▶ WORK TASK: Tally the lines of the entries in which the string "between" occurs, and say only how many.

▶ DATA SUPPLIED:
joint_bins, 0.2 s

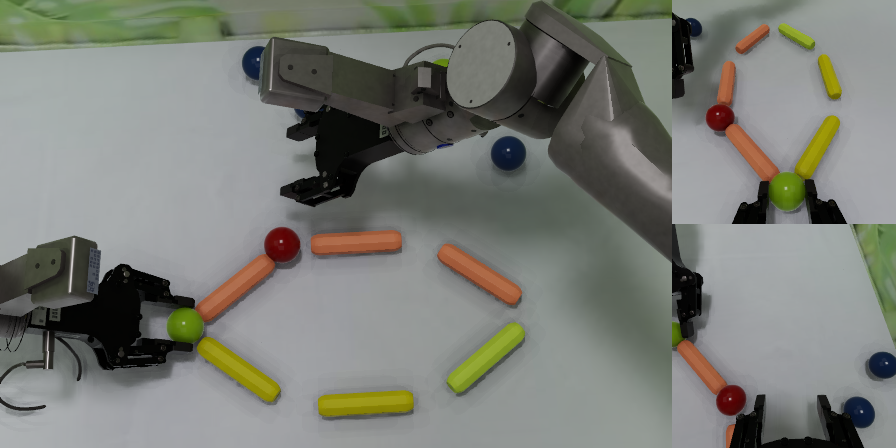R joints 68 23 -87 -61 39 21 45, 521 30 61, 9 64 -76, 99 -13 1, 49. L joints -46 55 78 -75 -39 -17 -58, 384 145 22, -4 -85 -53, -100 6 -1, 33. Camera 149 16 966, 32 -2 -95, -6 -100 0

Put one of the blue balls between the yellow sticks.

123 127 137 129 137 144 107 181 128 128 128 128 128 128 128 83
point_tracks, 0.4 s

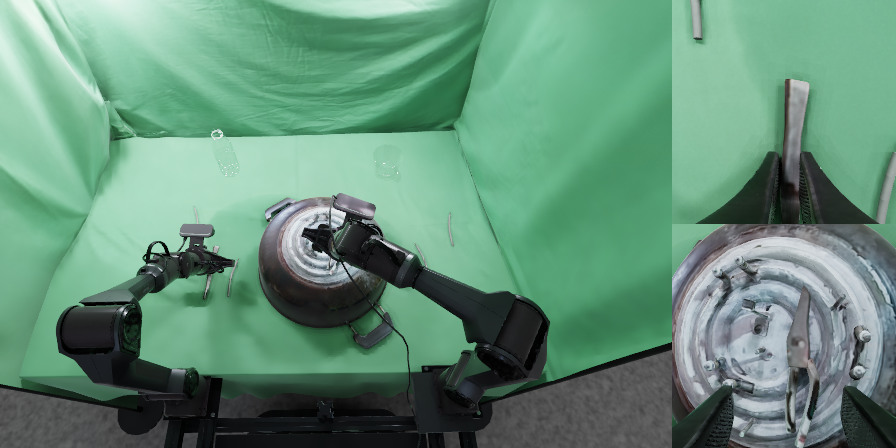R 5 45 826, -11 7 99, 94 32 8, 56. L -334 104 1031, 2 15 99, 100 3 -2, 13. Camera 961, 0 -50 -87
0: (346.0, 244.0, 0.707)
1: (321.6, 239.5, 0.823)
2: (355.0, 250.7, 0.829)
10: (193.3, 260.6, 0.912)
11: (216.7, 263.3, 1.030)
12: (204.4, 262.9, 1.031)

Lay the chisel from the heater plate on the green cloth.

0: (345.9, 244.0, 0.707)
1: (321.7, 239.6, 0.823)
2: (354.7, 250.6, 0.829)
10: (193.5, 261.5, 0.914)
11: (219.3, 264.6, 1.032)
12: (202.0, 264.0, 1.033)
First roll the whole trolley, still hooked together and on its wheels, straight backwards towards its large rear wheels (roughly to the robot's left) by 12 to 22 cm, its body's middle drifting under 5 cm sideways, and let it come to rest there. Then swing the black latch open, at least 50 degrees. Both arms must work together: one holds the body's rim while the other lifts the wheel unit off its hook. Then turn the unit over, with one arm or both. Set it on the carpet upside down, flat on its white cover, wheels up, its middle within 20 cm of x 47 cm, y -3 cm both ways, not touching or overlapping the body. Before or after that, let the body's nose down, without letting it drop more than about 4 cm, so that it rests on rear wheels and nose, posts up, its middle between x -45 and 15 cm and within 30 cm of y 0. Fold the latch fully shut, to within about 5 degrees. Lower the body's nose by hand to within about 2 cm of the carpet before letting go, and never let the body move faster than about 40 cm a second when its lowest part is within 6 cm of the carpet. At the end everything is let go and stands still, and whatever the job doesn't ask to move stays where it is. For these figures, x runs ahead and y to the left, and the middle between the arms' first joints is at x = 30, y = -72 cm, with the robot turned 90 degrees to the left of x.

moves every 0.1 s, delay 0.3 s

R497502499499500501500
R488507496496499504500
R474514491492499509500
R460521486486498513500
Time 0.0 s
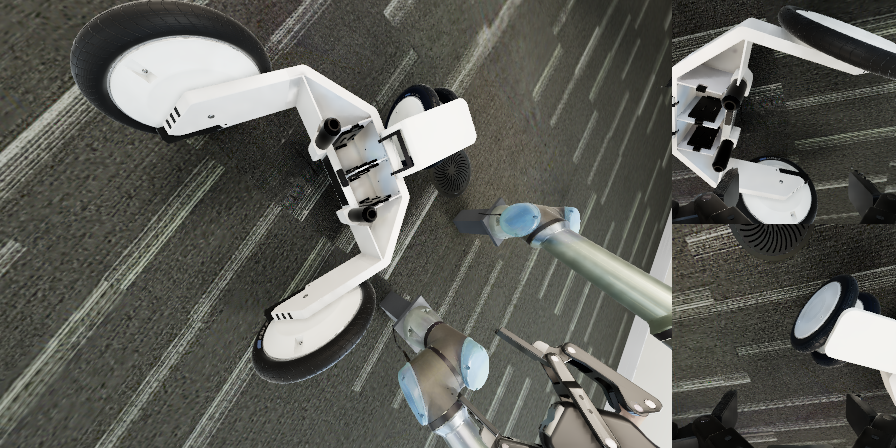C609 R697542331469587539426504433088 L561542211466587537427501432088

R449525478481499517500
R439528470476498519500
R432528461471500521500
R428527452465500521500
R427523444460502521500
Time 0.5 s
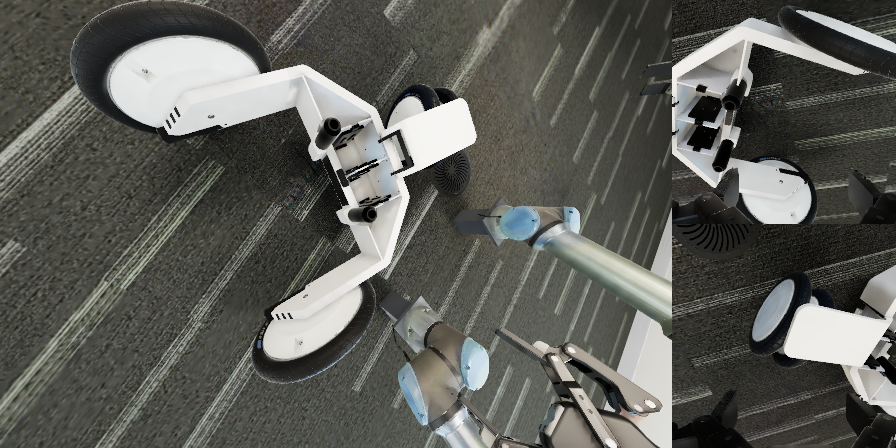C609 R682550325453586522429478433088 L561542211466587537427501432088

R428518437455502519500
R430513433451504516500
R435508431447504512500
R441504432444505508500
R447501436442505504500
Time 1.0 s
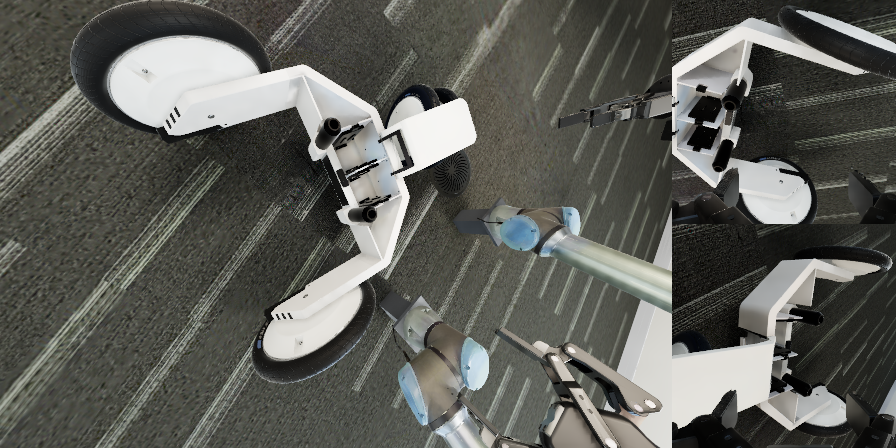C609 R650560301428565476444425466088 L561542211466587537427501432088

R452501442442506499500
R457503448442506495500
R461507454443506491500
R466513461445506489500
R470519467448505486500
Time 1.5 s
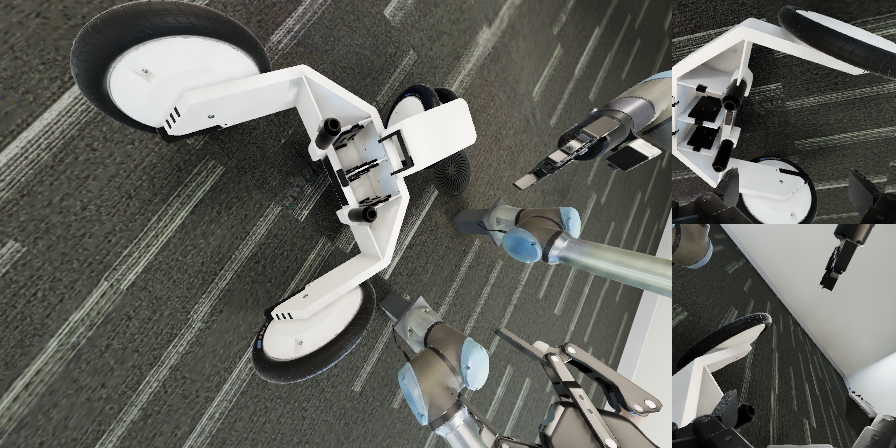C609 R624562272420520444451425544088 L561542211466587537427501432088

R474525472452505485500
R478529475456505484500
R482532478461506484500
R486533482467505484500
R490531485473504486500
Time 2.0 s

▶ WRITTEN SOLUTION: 2